Kilka dni temu gorzej się poczułam. Na początku zlekceważyłam to jako skutek uboczny okresu lub początek infekcji. Zaczęło się trochę jak grypa: bóle mięśni, uczucie rozbicia, poty, fale gorąca. Ciężko mi się oddychało. Jednak nie pojawił się kaszel, katar ani nic takiego. Lekko pobolewało mnie gardło, zdarza mi się kichnąć, to tyle. Potem pocenie minęło, ale nadal czuję się "rozedrgana", mam przyśpieszony puls, ale nie kołatania serca. Ciśnienie też ok.
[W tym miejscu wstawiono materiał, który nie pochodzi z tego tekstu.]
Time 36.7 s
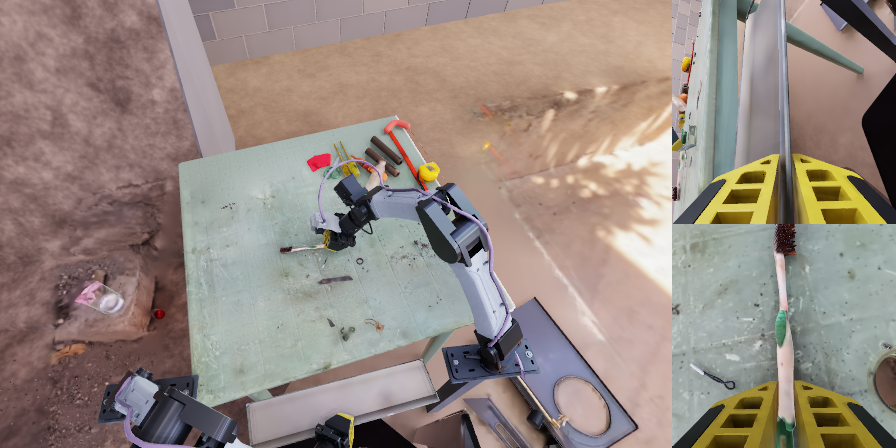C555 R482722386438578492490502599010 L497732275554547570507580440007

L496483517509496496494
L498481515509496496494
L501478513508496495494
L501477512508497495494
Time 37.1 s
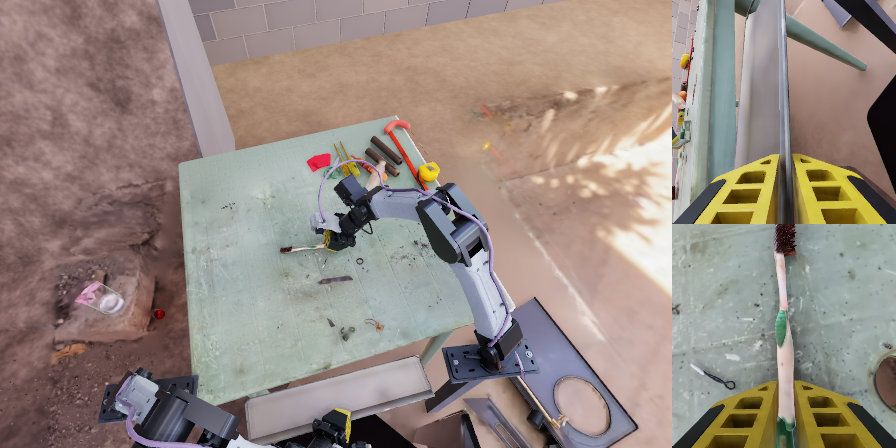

Cały czas czuję się "chora", zmęczona i osłabiona, rano bolał mnie brzuch, natomiast codziennie wieczorem pojawia się narastający ból głowy w skroniach i lekki ucisk w gardle. Naprawdę nie wiem, co o tym myśleć, jaka może być przyczyna.
Mam 24 lata, nie choruję przewlekle, mam nadwagę. Rok temu badałam tarczycę i TSH wyszło w normie.
Dziś robiłam RTG klatki piersiowej, w piątek idę na morfologię i mocz (z innego powodu, bo muszę te badania wykonać). Z wynikami oczywiście pójdę do lekarza. Ale po za tym jestem przerażona, nie wiem od czego zacząć, co mi może być. Rodzice podejrzewają, że to na tle nerwowym, każą nie przesadzać. A ja chciałabym wiedzieć, czy to może być po prostu jakaś infekcja czy coś poważnego i czy ktoś spotkał się z czymś takim.